The systems and methods of the present disclosure provide a number of technical effects and benefits. As one example, the proposed technology improves the efficiency of data processing by enabling a more structured and accurate analysis of feature interactions within complex datasets. This is achieved through the generation of feature importance matrices which facilitate an improved understanding of how different features influence each other.
As another example, by identifying asymmetries within the feature importance matrices, the technology provides a clear visualization and quantification of directional influences among features. This assists with uncovering causal relationships and dependencies that can be used to refine predictive models.

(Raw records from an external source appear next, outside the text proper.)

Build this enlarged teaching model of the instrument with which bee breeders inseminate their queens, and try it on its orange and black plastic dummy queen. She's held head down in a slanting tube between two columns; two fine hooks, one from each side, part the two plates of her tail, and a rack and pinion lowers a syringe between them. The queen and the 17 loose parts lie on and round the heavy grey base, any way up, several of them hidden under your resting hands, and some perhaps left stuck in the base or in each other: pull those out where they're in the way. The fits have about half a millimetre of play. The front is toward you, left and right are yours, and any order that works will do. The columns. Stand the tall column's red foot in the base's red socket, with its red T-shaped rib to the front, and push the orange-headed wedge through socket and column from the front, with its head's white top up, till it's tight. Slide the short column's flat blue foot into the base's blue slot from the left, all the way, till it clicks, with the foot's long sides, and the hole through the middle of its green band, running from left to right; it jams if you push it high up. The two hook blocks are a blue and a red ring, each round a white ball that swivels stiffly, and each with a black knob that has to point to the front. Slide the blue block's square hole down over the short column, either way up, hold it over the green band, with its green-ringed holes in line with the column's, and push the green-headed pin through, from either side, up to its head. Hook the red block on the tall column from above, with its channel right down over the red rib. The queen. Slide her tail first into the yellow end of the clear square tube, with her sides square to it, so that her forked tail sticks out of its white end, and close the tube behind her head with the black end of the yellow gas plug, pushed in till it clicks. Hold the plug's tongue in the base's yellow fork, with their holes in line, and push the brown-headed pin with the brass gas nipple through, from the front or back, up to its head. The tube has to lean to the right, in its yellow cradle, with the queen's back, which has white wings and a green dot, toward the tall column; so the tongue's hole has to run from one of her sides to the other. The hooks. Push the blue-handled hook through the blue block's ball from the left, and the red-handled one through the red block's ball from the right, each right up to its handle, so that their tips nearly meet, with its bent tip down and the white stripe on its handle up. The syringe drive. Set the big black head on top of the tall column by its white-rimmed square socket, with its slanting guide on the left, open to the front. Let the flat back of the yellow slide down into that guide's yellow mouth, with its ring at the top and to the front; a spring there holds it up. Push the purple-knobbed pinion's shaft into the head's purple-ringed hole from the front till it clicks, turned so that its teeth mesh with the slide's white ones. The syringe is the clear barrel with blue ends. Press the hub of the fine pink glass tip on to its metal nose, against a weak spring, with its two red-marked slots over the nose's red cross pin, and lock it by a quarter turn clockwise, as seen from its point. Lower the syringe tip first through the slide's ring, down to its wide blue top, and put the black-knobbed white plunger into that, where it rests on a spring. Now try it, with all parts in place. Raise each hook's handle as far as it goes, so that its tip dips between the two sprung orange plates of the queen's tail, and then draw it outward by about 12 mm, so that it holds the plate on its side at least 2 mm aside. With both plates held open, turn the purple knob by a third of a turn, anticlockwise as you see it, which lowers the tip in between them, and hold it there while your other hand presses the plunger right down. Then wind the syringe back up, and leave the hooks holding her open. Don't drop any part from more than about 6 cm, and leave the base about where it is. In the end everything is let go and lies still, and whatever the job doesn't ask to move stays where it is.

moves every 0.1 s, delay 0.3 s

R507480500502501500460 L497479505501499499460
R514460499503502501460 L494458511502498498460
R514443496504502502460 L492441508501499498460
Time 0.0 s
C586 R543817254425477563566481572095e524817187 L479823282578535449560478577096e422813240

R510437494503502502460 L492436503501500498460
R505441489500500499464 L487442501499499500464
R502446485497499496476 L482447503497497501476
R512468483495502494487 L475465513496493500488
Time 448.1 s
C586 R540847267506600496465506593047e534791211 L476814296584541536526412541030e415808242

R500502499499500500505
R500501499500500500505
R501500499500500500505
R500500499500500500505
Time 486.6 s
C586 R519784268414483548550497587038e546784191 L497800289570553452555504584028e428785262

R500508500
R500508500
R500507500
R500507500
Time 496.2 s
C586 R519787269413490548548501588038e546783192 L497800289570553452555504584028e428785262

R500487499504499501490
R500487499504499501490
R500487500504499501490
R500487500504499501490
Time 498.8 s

As another example, the proposed techniques facilitate the pruning of datasets by identifying and evaluating the significance and influence of combinations of one or more features through feature importance metrics. By identifying less impactful or redundant features, the technology enables the selective removal of these features from the dataset. This targeted pruning not only reduces the overall size of the dataset, leading to decreased storage costs, but also streamlines the data processing and model training phases. Training models on pruned datasets that retain only the most significant features can significantly accelerate the training process without compromising the performance of the models.
With reference now to the FIGs., example embodiments of the present disclosure will be discussed in further detail.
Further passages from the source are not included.